Tysson Poots

No. 19
- Position: Wide receiver

Personal information
- Born: January 12, 1988 (age 38) Des Moines, Iowa, U.S.
- Listed height: 6 ft 2 in (1.88 m)
- Listed weight: 220 lb (100 kg)

Career information
- High school: Coronado (Henderson, Nevada)
- College: Southern Utah
- NFL draft: 2011: undrafted

Career history
- Dallas Cowboys (2011)*; Utah Blaze (2011–2012); Virginia Destroyers (2012); Arizona Rattlers (2013–2014); Las Vegas Outlaws (2015);
- * Offseason or practice squad member only

Awards and highlights
- 2× ArenaBowl champion (2013, 2014);

Career AFL statistics
- Receptions: 290
- Receiving yards: 3,365
- Receiving touchdowns: 84
- Total tackles: 48.5
- Stats at ArenaFan.com

= Tysson Poots =

American football player (born 1988)

Tysson Poots (born January 12, 1988) is an American former professional football wide receiver. He was signed by the Dallas Cowboys as an undrafted free agent.

==Early life==
Poots played high school football at Coronado High School in Henderson, Nevada.
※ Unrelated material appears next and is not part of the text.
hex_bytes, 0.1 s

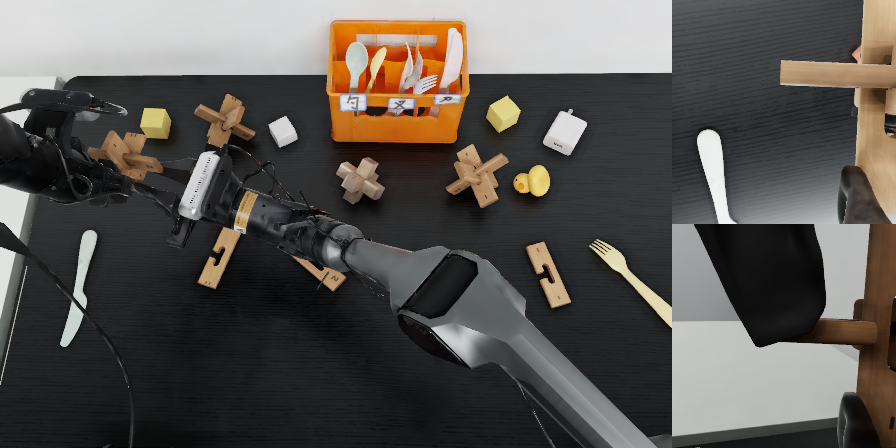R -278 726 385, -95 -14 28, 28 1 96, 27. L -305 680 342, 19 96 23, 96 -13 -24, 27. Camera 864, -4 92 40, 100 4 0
He was a two-time All-Statewide receiver. He finished his career with a total 2,014 receiving yards, 270 tackles, 19 sacks and 8 interceptions.

Poots also lettered in basketball & nominee of McDonald's All-American.

==College career==
Poots had a career total of 43 touchdowns and 3,970 yards. He was named as a Great West Conference all conference receiver in three of his four seasons with the Thunderbirds. He was a Walter Payton camp nominee. Poots was inducted into the Southern Utah Athletics Hall of Fame in 2021.

==Professional career==
Poots went undrafted in the 2011 NFL draft, Poots had a tryout with the Baltimore Ravens in late July 2011 but was not signed. He was signed by the Dallas Cowboys as an undrafted free agent on August 1, 2011. Poots was released during final cuts.

Poots was assigned to the Utah Blaze of the Arena Football League (AFL) on September 30, 2011.

Poots spent time with the Virginia Destroyers of the United Football League in 2012.

Poots was assigned to the Arizona Rattlers of the AFL in 2013, helping the Rattlers advance to ArenaBowl XXVI against the Philadelphia Soul. Poots had a 14-yard touchdown reception in the ArenaBowl.

On February 19, 2015, Poots was assigned to the AFL's Las Vegas Outlaws.